2034 Olympics could give Utah ‘soft power,’ BYU professor says

An athlete skis through the snow. Salt Lake City hosted the Olympics in 2002. (Pixabay)

In November, International Olympic Committee leaders selected Salt Lake City as the preferred host for the 2034 Winter Olympic Games, bringing recognition and responsibility to the Utah capital.

Rebecca Dudley, an assistant professor of political science at BYU, gave a lecture at the Kennedy Center on March 27 and outlined how politics and sports are inextricably linked, especially in the Olympic Games. 

“Bids to host the Olympics are largely driven by a desire to showcase a nation and contribute to a legacy,” Dudley said.

The Olympics in 2034 will give Utah and by extension the U.S. a chance to accrue “soft power,” according to Joseph Nye, an American international relations scholar.

This soft power refers to “the ability to get what you want through attraction rather than coercion or payments … soft power arises from the attractiveness of a country’s culture, political ideals and policies.” 

Soft power and the opportunity to host the Olympics will allow Utah to further project the image that it has been cultivating for the past several years. 

“Utah is first and foremost going to care about economic vibrancy,” Dudley said. “We want to draw people to the area, we want to have the infrastructure that can support it and we also want to bring in the tourist dollars and the jobs and the arenas that we can use for years to come.”

Although large sporting events have great potential to bring countries together, they can also exacerbate existing rivalries or highlight problems in the host country.

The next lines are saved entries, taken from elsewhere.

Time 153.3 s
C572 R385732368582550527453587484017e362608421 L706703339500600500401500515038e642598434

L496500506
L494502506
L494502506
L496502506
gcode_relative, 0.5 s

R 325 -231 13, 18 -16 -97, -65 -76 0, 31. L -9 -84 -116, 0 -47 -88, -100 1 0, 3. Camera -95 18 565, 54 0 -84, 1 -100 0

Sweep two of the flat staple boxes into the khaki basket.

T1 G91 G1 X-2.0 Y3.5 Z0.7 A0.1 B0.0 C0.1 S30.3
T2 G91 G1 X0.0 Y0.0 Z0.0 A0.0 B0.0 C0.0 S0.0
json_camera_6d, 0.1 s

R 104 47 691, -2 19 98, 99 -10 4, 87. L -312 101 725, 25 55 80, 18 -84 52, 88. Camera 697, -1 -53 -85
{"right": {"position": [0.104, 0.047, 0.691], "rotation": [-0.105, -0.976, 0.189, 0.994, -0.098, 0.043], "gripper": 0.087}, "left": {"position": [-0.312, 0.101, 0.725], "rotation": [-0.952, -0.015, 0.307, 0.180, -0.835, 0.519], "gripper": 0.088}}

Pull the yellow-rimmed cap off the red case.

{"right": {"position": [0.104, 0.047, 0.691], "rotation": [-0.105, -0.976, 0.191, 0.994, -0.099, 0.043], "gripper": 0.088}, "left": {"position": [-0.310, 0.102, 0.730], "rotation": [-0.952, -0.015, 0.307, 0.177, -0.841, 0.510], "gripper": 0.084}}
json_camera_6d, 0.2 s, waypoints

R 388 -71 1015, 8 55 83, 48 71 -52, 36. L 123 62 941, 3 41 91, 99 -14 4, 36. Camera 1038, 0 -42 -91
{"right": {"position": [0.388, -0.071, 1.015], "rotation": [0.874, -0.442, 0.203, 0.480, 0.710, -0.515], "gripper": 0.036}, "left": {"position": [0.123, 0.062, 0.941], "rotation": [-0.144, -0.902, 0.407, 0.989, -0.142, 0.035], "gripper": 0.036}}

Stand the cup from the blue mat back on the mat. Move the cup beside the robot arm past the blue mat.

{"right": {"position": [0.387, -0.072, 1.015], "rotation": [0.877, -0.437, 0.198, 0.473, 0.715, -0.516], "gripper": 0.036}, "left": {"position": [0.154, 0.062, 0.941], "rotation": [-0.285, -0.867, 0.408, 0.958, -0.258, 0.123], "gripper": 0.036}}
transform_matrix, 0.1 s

“Boycott and protest is one of the most important political mechanisms that a country has in relation to the Olympics,” Dudley said.

She brought up the African boycott of the Montreal Olympics in 1976 and the major boycott of the 1980 Olympics in the Soviet Union as compelling examples of this power. 

“The Olympics give countries that are looking for recognition and legitimacy a platform to find that,” Dudley said. “The International Olympic Committee has participated in swaying the international system.” 

The Capitol building in Salt Lake City, Utah. The city is well known for its mountainous views and ski resorts. (Utah.com)

Although Utah will be under more scrutiny leading up to the games, 2034 will most likely bring more global unity and shared purpose, Dudley said.

”I actually think the most powerful elements of sport diplomacy are at the individual level,” Dudley said. 

Sportsmanship and people coming together to support their country and each other is what the Olympics is really all about, she said.

Dudley quoted Sarah Hirshland, the CEO of the U.S. Olympic and Paralympic committee, who believes sports is one of the universal languages of the world and that “sport has a very, very powerful way to drive common purpose.”

“We use sports as a way of connecting people to our country. Whenever I go around the world, whatever our differences may be, sports brings us together, unites us and connects us,” Antony Blinken, the U.S. Secretary of State, said in a past address.

Salt Lake City last hosted the Olympics in 2002. Those games featured the first-ever women’s bobsled team and several U.S. medals won in the bobsled and skeleton competitions.